I still don’t understand why people want to program in C++ without using classes.

You have viewer position and I assume that the sphere is in the origin and your camera always point to the origin.
Here the first strange thing… you compute the direction only once.
The reflection direction is typically intended per vertex, so should be computer for every vertexes.
Direction should be the direction of the vertexPos-cameraPos vector.
Yes… it’s quite slow, that’s why people use shaders (or fixed hardware implementation).
But this don’t justify the uniform color.
I didn’t check all the math but it seem ok, the real blunder is that you are trying to switch texture (glBindTexture) inside a glBegin glEnd block.

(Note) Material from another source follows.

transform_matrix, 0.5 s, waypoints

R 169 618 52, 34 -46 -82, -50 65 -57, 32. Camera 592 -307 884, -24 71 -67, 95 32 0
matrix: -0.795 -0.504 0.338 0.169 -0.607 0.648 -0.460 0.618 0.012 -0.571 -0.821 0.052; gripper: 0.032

One trivial solution can be to put everything in a big texture and make an extra computation to find the final uv. But this will lead to terrible artifact on the image borders.

I can’t find any easy solution, maybe you can set the texture border to transparent and use a multipass algorithm.